QuickSight integrates automatically with AWS data services, enables organizations to scale to hundreds of thousands of users, and delivers fast and responsive query performance to them. You can easily connect QuickSight to AWS data services, including Amazon Redshift, Amazon RDS, Amazon Aurora, Amazon S3, and Amazon Athena. You can also upload CSV, TSV, and spreadsheet files or connect to third-party data sources such as Salesforce.
Amazon Redshift
Amazon Redshift delivers fast query performance by using columnar storage technology to improve I/O efficiency and parallelizing queries across multiple nodes. Amazon Redshift is typically priced at 1/10th of the price of the competition. We have many customers running petabyte scale data analytics on AWS using Amazon Redshift.
Amazon Redshift is also ANSI SQL compliant, supports JDBC/ODBC, and is easy to connect to your existing business intelligence (BI) solution. However, if your storage requirement is in the 10s of TB range and requires high levels of concurrency across small queries, you may want to consider Amazon Aurora as the target converged database.
Walkthrough
Assume that you have an events company specializing on sports, and have built a MySQL database that holds data for the players and the sporting events. Customers and ticket information is stored in another database; in this case, assume it is PostgresSQL and this gets updated when customer purchases tickets from our website and mobile apps. You can download a sample dataset from the aws-database-migration-samples GitHub repo.
These databases could be anywhere: at an on-premises facility; on AWS in Amazon EC2 or Amazon RDS, or other cloud provider; or in a mixture of such locations. To complicate things a little more, you can assume that the lost opportunities (where a customer didn’t complete buying the ticket even though it was added to the shopping cart) are streamed via clickstream through Amazon Kinesis and then stored on Amazon S3. We then use AWS Data Pipeline to orchestrate a process to cleanse that data using Amazon EMR and make it ready for loading to Amazon Redshift. The clickstream integration is not covered in this post but was demonstrated in the recent Real-time Clickstream Anomaly Detection with Amazon Kinesis Analytics post.
Architecture
In this solution, you use DMS to bring the two data sources into Amazon Redshift and run analytics to gain business insights. The following diagram demonstrates the proposed solution.

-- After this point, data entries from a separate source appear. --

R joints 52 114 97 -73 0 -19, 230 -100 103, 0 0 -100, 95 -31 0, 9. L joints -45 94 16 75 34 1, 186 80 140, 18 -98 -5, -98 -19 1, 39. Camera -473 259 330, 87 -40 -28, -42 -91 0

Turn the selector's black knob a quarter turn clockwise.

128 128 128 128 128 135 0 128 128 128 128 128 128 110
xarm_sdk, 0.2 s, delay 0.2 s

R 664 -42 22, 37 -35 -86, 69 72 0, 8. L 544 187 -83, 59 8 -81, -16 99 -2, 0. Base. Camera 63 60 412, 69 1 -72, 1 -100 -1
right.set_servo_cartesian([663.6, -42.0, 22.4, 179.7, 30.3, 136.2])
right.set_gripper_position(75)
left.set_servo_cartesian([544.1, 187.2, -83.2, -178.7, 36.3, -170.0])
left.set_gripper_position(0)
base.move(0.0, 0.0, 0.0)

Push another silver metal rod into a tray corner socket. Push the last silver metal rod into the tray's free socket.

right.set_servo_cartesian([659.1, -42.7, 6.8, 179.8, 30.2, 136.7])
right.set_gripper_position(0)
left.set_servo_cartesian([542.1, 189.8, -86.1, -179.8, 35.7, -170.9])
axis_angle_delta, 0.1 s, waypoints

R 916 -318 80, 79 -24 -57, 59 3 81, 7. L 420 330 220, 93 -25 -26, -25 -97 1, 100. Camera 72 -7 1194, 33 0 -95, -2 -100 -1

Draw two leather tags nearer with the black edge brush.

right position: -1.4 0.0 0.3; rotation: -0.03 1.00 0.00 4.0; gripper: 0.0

After the data is available on Amazon Redshift, you could easily build BI dashboards and generate intelligent reports to gain insights using Amazon QuickSight. You could also take this a step further and build a model using Amazon Machine Learning. Amazon Machine Learning uses powerful algorithms to create ML models by finding patterns in your existing data stored in Amazon S3, or Amazon Redshift. It is also highly scalable and can generate billions of predictions daily, and serve those predictions in real time and at high throughput.
Creating source databases
For the purposes of this post, create two RDS databases, one with a MySQL engine, and the other with PostgreSQL and then load some data. These represent a real-life scenario where databases could be located on-premises, on AWS, or both. Just as in real life, there may be more than two source databases; the process described in this post would still be reasonably similar.
Follow the steps in Tutorial: Create a Web Server and an Amazon RDS Database to create the two source databases. Use the links from the main tutorial page to see how to connect to specific databases and load data. For more information, see:
Make a note of the security group that you create and associate all the RDS instances with it. Call it “MyRDSSecurityGroup”.

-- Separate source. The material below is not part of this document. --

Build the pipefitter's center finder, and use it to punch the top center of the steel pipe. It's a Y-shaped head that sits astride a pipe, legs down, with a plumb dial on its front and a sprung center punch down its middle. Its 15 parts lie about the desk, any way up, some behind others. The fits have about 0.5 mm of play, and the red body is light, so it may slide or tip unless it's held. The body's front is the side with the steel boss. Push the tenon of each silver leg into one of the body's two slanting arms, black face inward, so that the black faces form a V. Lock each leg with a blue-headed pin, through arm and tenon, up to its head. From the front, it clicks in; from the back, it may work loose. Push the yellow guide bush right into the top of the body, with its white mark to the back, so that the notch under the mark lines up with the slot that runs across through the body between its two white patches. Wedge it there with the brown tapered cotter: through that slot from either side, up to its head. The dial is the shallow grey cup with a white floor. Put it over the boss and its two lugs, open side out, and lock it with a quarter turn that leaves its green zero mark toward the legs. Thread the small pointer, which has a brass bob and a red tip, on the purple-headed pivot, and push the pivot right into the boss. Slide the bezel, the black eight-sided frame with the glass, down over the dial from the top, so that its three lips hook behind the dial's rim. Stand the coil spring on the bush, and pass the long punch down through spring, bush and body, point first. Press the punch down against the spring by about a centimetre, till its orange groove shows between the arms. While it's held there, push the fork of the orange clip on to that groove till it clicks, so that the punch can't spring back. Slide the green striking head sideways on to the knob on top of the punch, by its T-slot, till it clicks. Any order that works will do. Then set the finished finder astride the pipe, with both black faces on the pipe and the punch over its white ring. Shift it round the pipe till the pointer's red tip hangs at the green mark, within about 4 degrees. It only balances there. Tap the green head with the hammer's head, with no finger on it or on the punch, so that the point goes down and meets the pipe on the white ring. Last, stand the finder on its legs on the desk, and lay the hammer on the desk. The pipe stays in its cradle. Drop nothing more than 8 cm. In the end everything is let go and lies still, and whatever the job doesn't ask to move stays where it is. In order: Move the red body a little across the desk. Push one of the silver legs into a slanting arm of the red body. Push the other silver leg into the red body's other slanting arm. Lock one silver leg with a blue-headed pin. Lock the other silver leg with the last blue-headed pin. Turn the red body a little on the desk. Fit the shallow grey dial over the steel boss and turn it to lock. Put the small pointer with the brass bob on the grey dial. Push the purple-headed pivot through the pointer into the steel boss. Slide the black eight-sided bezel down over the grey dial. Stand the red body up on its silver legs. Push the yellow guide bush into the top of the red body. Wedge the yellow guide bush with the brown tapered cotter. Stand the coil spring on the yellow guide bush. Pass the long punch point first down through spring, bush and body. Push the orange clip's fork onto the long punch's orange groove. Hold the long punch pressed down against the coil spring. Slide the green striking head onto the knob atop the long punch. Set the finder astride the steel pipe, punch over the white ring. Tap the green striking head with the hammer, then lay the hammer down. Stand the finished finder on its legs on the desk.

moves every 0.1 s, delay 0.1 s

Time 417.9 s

Afterward, you should be able to see all the databases listed in the RDS Instances dashboard.
Setting up a target Amazon Redshift cluster
Set up a two-node cluster as shown below, with a cluster name similar to “consolidated-dwh” and a database named similar to “mydwh”. You could also set up a one-node cluster based on the instance type; the instance type may be available on the AWS Free Tier.
In the next step, choose Publicly Accessible for non-production usage to keep the configuration simple.

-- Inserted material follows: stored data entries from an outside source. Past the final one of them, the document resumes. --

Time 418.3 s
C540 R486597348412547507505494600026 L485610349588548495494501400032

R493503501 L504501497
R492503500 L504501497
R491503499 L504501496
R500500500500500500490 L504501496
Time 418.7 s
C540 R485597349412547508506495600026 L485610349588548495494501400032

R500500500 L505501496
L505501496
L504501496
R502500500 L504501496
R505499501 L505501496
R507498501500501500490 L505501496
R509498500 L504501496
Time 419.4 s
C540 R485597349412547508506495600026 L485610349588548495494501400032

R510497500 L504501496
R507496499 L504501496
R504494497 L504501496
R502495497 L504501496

Also, for simplicity, choose the same VPC where you have placed the RDS instances and include the MyRDSSecurityGroup in the list of security groups allowed to access the Amazon Redshift cluster.
Setting up DMS
You can set up DMS easily, as indicated in the AWS Database Migration Service post on the AWS blog. However, rather than using the wizard, you may take a step-by-step approach:
Create a replication instance.
Create the endpoints for the two source databases and the target Amazon Redshift database.
Create a task to synchronize each of the sources to the target.
Create a replication instance
In the DMS console, choose Replication instances, Create replication instance. The instance type you select depends on the data volume you deal with. After setup, you should be able to see your replication instance.
Create endpoints
In the DMS console, choose Endpoints, Create endpoint. You need to configure the two source endpoints representing the PostgreSQL and MySQL RDS databases. You also need to create the target endpoint by supplying the Amazon Redshift database that you created in the previous steps. After configuration, the endpoints look similar to the following screenshot:
Create a task and start data migration
You can rely on DMS to create the target tables in your target Amazon Redshift database or you may want to take advantage of AWS Schema Conversion Tool to create the target schema and also do a compatibility analysis in the process. Using the AWS Schema Conversion Tool is particularly useful when migrating using heterogeneous data sources. For more information, see Getting Started with the AWS Schema Conversion Tool.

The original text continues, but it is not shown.